I challenge Mr. Weinstein to consider the following questions:

* What message would you deliver to the gay community to encourage condom usage which has not already been advanced by numerous AIDS service organizations? Provide the solution, not the problem.
* How is researching a novel approach to reducing infection rates a misguided experiment? Evidence indicates millions of lives would potentially be saved through the incorporation of PrEP into the existing harm reduction model.
* What purpose (good) does your statement (in part), “Given that a large percentage of patients infected with HIV do not take their medications..”, serve? AHF provides many persons within the HIV community their medications. If your statement is fact, why does AHF continue this effort?
* Additionally, ADAP and other programs which provide ARV medications are, according to your statement, a waste of economic resources. Given the current economic state of many city, county and state budgets, would non-compliance by those infected with HIV be justification for the discontinuation of ARV drug programs?

In my opinion, the medical community has a duty to humanity to explore all efforts which can result in a reduction to the rate of new HIV infections. Our leaders have a duty to become fully educated on these advances and present them to the community in an unbiased and informative manner.

To this conclusion, I respectfully ask Mr.

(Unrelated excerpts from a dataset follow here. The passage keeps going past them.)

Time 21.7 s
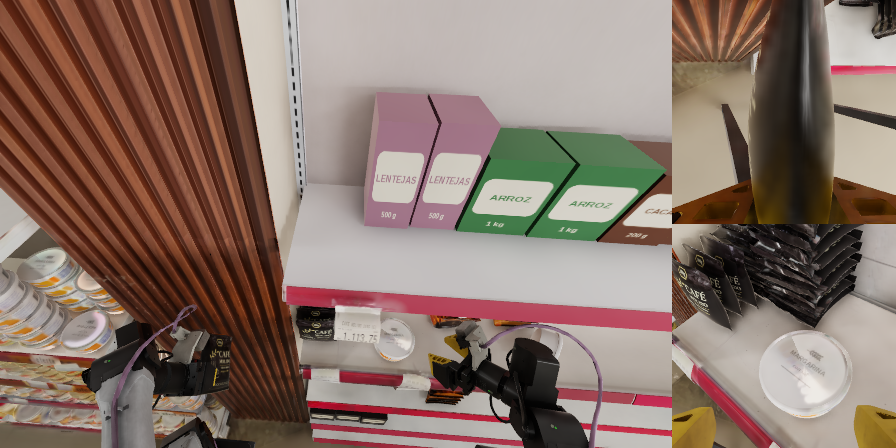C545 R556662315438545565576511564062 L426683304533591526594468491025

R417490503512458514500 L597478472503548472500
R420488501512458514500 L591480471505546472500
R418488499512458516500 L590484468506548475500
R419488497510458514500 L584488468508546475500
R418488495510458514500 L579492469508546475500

Weinstein to retract the comments made within his opinion editorial and offer an apology to the medical professionals around the world who work tirelessly to find solutions to deal effectively with the HIV pandemic and reduce the number of new infections.

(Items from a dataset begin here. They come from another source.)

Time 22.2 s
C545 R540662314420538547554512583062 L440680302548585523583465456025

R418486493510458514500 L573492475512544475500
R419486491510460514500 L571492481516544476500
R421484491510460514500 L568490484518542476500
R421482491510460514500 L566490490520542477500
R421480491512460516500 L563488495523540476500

_______________________________________________
[1] Centers for Disease Control and Prevention (2010) 'Diagnoses of HIV infection and AIDS in the United States and Dependent Areas, 2008', Volume 20

[2] http://www.avert.org/aroundworld.htm (last visited 12/31/2010)

[3] http://www.census.gov/prod/2003pubs/p20-544.pdf (last visited 12/31/2010)

[4] AHF President Michael Weinstein, Opinion Editorial Published 12/30/2010 in
San Jose Mercury News Opinion: Advance on AIDS or Give Up on Gay Men?

[5] http://thetartan.org/2010/4/12/scitech/hivprep (last visited on 12/31/2010)

The medical community has a duty...
Our leaders have a duty...

"The rates of HIV infection in tolerant places in the world, like Holland, are one-sixth what they are in the U.S. Partner reduction, delay of sexual debut, faithfulness and condom use, combined with political will, have brought HIV rates down in such diverse places as Cambodia, Brazil, Northern Europe and Senegal."

Thank you, Alex, for calling attention to Mr. Weinstein's article! My hope is that at least some people will take it seriously, and not brush it aside with voodoo statistics, like J. Cooper.

While many look to technological advances to solve the "problem" of condom use, and many others find themselves in a subculture where HIV infection is considered almost inevitable, we continue to try to reach the reachable, and work toward a vaccine and a cure.